I went in, got a lot of attention, and a very detailed explanation of why that crown
was likely to fall off again in a year or two (which I already knew from other dentists).

50% savings just for asking for a better price on the phone.

I live in the same wealthy neighborhood where the dentist is located.
People here would pay $150 for 15 minutes to re-glue a crown without blinking.
But I have the smallest home in the village, retired very young, and watch my spending.

The first problem with medical care is almost no one cares about the prices!
Doctors / dentists act shocked when I ask first !

The second problem with medical care was observed firsthand recently,
when we lost my wife's mother AND father a few months apart -- both over 90.

There is a huge amount of money spent to keep very old people
alive a few months longer after a stroke, dementia, etc. that make no sense.

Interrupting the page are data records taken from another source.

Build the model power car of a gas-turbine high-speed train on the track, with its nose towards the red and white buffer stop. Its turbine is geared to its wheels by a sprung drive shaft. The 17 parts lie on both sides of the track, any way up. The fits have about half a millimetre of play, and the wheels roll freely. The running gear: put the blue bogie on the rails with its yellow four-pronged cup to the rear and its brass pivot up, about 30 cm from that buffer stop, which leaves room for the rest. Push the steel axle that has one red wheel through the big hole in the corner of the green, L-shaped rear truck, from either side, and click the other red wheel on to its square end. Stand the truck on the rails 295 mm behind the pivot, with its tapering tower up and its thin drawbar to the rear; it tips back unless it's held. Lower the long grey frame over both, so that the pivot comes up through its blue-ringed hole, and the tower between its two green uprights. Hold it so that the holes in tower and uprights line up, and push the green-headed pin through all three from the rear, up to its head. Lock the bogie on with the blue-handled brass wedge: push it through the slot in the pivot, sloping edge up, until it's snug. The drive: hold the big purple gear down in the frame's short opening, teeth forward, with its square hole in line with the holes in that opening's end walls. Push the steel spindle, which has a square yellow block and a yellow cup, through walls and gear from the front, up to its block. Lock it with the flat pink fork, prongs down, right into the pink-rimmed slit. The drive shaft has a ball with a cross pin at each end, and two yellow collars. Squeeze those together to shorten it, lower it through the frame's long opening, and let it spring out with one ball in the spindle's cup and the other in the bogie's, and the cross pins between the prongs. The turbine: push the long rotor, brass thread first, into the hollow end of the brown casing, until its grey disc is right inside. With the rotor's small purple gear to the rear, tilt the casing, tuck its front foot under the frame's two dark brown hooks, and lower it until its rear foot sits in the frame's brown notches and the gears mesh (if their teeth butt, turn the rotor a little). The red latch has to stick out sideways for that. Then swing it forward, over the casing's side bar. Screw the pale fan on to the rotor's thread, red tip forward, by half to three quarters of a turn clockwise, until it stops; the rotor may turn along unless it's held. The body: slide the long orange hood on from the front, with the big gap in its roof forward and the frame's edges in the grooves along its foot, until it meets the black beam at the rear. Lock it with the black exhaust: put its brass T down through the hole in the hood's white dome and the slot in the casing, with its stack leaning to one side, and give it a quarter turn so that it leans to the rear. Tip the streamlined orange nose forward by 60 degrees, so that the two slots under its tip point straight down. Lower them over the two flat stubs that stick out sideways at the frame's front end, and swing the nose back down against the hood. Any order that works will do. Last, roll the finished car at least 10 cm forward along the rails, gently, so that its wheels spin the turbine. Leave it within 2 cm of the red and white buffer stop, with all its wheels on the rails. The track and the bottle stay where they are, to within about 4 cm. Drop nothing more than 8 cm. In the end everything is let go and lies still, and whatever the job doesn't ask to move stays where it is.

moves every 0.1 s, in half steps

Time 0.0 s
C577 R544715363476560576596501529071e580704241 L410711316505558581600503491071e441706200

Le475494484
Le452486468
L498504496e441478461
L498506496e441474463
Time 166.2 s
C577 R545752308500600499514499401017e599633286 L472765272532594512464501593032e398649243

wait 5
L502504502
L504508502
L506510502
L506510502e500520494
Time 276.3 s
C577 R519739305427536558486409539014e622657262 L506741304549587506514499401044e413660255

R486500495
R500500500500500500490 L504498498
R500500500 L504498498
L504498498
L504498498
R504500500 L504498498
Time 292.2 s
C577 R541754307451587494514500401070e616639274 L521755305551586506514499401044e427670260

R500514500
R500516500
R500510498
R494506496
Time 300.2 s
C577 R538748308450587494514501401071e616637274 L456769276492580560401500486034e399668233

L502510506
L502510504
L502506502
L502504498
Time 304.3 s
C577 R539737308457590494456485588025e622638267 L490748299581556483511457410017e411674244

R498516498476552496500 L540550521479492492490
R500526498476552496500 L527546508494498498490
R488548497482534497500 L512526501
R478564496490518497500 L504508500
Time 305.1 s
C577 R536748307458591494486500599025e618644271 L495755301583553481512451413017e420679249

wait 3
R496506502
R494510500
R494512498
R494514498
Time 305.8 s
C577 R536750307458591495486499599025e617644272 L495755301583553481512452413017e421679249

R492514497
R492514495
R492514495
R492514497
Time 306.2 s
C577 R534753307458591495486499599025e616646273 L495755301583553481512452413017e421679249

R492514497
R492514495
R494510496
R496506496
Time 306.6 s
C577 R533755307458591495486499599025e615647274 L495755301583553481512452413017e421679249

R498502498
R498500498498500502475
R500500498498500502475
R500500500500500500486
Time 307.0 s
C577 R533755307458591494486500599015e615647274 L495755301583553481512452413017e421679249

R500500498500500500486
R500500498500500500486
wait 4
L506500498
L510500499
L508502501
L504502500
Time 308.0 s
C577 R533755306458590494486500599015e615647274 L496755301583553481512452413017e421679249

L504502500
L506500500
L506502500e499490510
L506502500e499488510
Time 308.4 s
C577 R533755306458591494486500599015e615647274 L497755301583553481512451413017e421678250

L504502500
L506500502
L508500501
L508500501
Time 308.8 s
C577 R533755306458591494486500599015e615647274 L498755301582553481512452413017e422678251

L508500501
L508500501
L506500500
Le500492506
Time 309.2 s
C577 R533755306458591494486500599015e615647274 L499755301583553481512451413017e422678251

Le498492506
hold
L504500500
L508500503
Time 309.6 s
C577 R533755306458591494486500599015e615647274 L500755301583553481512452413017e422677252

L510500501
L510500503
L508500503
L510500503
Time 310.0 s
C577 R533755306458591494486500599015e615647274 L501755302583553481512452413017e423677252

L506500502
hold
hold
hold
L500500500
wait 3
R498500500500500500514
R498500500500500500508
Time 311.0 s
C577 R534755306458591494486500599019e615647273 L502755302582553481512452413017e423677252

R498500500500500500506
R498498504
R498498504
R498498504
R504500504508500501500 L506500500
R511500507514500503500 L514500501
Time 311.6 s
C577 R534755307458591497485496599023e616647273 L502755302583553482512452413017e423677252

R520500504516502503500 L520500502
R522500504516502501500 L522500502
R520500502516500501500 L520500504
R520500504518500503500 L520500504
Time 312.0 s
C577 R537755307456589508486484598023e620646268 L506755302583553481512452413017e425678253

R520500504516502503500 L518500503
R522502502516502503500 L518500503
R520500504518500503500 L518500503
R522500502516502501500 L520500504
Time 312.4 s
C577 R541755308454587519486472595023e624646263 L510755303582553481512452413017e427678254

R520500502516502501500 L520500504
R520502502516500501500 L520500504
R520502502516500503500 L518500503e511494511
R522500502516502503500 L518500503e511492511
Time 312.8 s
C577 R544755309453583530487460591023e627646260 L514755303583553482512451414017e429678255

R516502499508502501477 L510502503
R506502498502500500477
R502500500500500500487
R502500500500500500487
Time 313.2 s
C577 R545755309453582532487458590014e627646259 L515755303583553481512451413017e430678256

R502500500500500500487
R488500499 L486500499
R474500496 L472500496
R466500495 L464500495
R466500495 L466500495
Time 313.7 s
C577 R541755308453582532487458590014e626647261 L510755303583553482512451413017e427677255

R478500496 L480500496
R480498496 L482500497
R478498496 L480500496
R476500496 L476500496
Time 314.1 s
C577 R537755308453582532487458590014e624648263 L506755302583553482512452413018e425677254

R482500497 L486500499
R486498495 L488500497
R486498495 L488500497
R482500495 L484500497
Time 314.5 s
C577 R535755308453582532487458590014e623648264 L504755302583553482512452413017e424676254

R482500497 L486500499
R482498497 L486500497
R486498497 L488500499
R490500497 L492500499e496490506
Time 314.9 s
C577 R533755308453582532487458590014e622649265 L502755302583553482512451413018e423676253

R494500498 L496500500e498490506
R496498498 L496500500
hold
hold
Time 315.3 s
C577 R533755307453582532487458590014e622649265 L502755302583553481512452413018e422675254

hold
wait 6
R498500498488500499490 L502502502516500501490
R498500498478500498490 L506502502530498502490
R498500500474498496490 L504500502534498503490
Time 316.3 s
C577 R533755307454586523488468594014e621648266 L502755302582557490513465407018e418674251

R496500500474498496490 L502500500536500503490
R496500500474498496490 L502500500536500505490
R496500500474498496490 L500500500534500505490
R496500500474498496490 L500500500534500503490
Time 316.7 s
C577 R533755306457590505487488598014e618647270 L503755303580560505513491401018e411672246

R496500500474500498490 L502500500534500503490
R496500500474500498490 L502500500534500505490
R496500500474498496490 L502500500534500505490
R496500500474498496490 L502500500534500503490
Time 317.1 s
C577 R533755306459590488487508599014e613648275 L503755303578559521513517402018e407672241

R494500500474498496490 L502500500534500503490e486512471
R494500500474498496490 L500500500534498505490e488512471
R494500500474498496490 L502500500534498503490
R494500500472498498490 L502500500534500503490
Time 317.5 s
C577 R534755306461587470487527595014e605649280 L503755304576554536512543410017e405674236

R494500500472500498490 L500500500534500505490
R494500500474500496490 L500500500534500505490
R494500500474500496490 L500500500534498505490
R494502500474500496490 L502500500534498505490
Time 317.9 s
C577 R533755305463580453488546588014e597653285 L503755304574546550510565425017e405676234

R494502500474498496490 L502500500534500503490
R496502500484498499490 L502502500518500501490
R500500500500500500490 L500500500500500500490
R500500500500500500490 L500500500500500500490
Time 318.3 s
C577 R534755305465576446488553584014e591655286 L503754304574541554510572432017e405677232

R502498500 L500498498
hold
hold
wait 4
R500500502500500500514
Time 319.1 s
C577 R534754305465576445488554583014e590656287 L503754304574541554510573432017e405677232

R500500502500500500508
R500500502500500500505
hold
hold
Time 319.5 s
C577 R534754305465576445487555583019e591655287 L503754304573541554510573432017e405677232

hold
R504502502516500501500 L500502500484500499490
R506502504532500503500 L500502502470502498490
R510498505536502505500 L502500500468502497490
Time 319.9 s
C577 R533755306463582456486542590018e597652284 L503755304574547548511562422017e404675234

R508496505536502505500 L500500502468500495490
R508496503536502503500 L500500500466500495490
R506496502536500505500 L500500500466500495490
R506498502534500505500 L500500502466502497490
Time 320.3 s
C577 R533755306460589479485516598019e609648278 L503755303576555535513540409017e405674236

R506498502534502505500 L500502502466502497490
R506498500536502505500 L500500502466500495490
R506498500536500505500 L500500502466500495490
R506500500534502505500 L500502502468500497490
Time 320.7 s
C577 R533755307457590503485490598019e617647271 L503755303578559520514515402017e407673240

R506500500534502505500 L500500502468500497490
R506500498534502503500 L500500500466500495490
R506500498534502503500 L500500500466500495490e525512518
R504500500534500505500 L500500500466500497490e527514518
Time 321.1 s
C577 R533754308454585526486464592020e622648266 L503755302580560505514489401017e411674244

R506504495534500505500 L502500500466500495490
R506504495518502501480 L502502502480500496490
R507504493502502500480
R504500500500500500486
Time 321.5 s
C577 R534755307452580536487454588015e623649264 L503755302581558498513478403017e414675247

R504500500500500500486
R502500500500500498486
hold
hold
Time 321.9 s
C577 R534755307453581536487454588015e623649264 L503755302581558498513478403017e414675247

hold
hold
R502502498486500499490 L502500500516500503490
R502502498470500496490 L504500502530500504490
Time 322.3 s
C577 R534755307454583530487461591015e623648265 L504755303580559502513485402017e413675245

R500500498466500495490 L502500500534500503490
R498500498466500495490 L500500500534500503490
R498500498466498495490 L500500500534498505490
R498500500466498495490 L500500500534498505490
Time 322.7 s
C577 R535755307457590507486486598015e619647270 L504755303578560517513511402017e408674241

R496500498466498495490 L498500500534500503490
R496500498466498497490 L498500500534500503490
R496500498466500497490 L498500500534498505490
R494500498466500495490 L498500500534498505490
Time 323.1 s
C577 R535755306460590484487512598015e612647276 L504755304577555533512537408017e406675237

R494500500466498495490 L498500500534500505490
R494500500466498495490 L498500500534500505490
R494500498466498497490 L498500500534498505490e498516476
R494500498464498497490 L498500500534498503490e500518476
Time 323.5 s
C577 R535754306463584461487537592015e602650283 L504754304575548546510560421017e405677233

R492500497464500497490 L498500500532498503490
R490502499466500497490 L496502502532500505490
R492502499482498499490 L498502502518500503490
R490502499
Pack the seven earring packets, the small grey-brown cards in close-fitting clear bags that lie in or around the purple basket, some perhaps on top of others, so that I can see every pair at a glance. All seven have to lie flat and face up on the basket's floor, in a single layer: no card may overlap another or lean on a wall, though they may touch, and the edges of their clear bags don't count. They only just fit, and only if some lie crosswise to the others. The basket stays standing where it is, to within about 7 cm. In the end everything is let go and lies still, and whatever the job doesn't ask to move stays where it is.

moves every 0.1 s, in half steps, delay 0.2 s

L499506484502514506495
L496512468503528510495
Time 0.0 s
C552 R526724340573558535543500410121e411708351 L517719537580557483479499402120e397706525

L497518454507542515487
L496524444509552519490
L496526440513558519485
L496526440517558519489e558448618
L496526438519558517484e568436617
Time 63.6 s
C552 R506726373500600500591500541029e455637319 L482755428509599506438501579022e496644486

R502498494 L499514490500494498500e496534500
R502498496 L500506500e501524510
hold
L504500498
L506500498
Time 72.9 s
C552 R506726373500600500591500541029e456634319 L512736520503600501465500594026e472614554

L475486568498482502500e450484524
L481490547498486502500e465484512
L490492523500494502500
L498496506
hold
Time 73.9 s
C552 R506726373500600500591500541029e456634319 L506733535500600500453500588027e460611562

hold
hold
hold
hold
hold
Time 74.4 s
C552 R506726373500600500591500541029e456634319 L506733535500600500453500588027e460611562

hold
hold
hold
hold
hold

My wife had to intervene to get treatment stopped and let her parents die
at the appropriate time. There is a huge amount of money wasted
in the last six months of life (I once read almost 25% of Medicare spending)
on people whose quality of life is so low they don't want to live on,
although are reluctant to tell that to their children, or are "out of it"
and can't communicate. Forget about the money / saving --
we would never let our favorite household pets suffer like that before death.

Unknown said...
This comment has been removed by the author.
Scott Grannis said...

Re Canadians getting healthcare in the US. I spent a few minutes doing a Google search and found the following article which substantiates the claim that many Canadians seek healthcare outside their country due to long wait lists for treatments.

http://dailycaller.com/2012/07/11/report-thousands-fled-canada-for-health-care-in-2011/

But the more important issue is that it is virtually certain that a single payer system that seeks to control costs, as Canada's does, will inevitably have to ration healthcare.

A free market "rations" goods and services by finding costs which most effectively match supply and demand. Shortages lead to higher prices, which then attract more supply. Free markets are the best system ever invented for creating abundant access to goods and services for the greatest number of people.